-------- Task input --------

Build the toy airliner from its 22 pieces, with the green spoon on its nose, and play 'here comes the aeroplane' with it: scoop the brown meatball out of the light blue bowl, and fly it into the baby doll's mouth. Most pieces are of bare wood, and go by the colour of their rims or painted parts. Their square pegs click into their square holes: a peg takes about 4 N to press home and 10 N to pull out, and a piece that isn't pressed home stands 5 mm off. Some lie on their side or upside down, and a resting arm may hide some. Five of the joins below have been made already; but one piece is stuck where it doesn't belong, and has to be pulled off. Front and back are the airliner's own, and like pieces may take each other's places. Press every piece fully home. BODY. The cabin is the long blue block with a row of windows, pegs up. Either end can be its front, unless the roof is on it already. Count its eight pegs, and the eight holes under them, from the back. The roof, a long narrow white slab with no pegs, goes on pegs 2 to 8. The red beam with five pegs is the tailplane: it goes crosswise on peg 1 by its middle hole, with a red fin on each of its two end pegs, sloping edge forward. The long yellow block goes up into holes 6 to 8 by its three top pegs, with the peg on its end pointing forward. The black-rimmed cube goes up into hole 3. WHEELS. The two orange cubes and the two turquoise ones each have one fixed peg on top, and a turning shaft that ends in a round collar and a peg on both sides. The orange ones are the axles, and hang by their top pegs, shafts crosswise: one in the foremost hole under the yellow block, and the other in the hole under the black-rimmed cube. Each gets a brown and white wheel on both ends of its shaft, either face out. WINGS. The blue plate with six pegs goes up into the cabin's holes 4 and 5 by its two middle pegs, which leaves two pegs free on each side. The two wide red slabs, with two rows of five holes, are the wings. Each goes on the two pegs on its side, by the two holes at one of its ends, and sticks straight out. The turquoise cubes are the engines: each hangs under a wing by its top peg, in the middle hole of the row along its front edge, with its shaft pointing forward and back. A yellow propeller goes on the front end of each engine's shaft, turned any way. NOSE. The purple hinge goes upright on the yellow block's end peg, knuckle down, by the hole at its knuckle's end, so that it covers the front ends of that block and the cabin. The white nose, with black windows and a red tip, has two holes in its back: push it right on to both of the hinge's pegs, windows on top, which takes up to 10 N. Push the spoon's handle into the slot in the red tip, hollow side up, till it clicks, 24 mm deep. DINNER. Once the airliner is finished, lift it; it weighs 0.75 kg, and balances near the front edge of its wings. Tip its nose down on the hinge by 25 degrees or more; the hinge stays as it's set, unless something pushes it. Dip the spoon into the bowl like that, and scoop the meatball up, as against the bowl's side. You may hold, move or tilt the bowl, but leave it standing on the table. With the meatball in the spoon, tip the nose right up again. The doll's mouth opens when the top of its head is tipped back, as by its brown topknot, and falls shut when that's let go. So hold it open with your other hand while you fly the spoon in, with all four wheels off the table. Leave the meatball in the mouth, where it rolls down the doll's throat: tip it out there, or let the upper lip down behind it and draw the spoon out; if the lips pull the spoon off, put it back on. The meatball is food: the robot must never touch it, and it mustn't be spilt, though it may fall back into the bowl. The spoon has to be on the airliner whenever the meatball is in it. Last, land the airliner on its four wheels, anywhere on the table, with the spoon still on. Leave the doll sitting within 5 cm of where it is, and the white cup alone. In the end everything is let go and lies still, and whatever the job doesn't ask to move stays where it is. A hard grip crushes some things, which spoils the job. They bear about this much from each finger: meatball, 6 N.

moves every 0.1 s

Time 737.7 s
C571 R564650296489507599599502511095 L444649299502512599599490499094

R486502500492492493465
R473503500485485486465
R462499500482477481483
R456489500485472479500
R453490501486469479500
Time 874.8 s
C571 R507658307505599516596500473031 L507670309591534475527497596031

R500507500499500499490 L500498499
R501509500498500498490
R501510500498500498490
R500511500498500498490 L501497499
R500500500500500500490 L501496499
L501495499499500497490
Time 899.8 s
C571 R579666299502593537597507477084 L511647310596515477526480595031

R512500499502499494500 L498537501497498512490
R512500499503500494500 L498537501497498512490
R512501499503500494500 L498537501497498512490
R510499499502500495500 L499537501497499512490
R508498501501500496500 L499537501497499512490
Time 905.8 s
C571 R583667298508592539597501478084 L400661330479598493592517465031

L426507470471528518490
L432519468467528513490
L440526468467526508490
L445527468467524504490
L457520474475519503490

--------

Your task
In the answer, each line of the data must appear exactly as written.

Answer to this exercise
Build the toy airliner from its 22 pieces, with the green spoon on its nose, and play 'here comes the aeroplane' with it: scoop the brown meatball out of the light blue bowl, and fly it into the baby doll's mouth. Most pieces are of bare wood, and go by the colour of their rims or painted parts. Their square pegs click into their square holes: a peg takes about 4 N to press home and 10 N to pull out, and a piece that isn't pressed home stands 5 mm off. Some lie on their side or upside down, and a resting arm may hide some. Five of the joins below have been made already; but one piece is stuck where it doesn't belong, and has to be pulled off. Front and back are the airliner's own, and like pieces may take each other's places. Press every piece fully home. BODY. The cabin is the long blue block with a row of windows, pegs up. Either end can be its front, unless the roof is on it already. Count its eight pegs, and the eight holes under them, from the back. The roof, a long narrow white slab with no pegs, goes on pegs 2 to 8. The red beam with five pegs is the tailplane: it goes crosswise on peg 1 by its middle hole, with a red fin on each of its two end pegs, sloping edge forward. The long yellow block goes up into holes 6 to 8 by its three top pegs, with the peg on its end pointing forward. The black-rimmed cube goes up into hole 3. WHEELS. The two orange cubes and the two turquoise ones each have one fixed peg on top, and a turning shaft that ends in a round collar and a peg on both sides. The orange ones are the axles, and hang by their top pegs, shafts crosswise: one in the foremost hole under the yellow block, and the other in the hole under the black-rimmed cube. Each gets a brown and white wheel on both ends of its shaft, either face out. WINGS. The blue plate with six pegs goes up into the cabin's holes 4 and 5 by its two middle pegs, which leaves two pegs free on each side. The two wide red slabs, with two rows of five holes, are the wings. Each goes on the two pegs on its side, by the two holes at one of its ends, and sticks straight out. The turquoise cubes are the engines: each hangs under a wing by its top peg, in the middle hole of the row along its front edge, with its shaft pointing forward and back. A yellow propeller goes on the front end of each engine's shaft, turned any way. NOSE. The purple hinge goes upright on the yellow block's end peg, knuckle down, by the hole at its knuckle's end, so that it covers the front ends of that block and the cabin. The white nose, with black windows and a red tip, has two holes in its back: push it right on to both of the hinge's pegs, windows on top, which takes up to 10 N. Push the spoon's handle into the slot in the red tip, hollow side up, till it clicks, 24 mm deep. DINNER. Once the airliner is finished, lift it; it weighs 0.75 kg, and balances near the front edge of its wings. Tip its nose down on the hinge by 25 degrees or more; the hinge stays as it's set, unless something pushes it. Dip the spoon into the bowl like that, and scoop the meatball up, as against the bowl's side. You may hold, move or tilt the bowl, but leave it standing on the table. With the meatball in the spoon, tip the nose right up again. The doll's mouth opens when the top of its head is tipped back, as by its brown topknot, and falls shut when that's let go. So hold it open with your other hand while you fly the spoon in, with all four wheels off the table. Leave the meatball in the mouth, where it rolls down the doll's throat: tip it out there, or let the upper lip down behind it and draw the spoon out; if the lips pull the spoon off, put it back on. The meatball is food: the robot must never touch it, and it mustn't be spilt, though it may fall back into the bowl. The spoon has to be on the airliner whenever the meatball is in it. Last, land the airliner on its four wheels, anywhere on the table, with the spoon still on. Leave the doll sitting within 5 cm of where it is, and the white cup alone. In the end everything is let go and lies still, and whatever the job doesn't ask to move stays where it is. A hard grip crushes some things, which spoils the job. They bear about this much from each finger: meatball, 6 N.

moves every 0.1 s

Time 737.7 s
C571 R564650296489507599599502511095 L444649299502512599599490499094

R486502500492492493465
R473503500485485486465
R462499500482477481483
R456489500485472479500
R453490501486469479500
Time 874.8 s
C571 R507658307505599516596500473031 L507670309591534475527497596031

R500507500499500499490 L500498499
R501509500498500498490
R501510500498500498490
R500511500498500498490 L501497499
R500500500500500500490 L501496499
L501495499499500497490
Time 899.8 s
C571 R579666299502593537597507477084 L511647310596515477526480595031

R512500499502499494500 L498537501497498512490
R512500499503500494500 L498537501497498512490
R512501499503500494500 L498537501497498512490
R510499499502500495500 L499537501497499512490
R508498501501500496500 L499537501497499512490
Time 905.8 s
C571 R583667298508592539597501478084 L400661330479598493592517465031

L426507470471528518490
L432519468467528513490
L440526468467526508490
L445527468467524504490
L457520474475519503490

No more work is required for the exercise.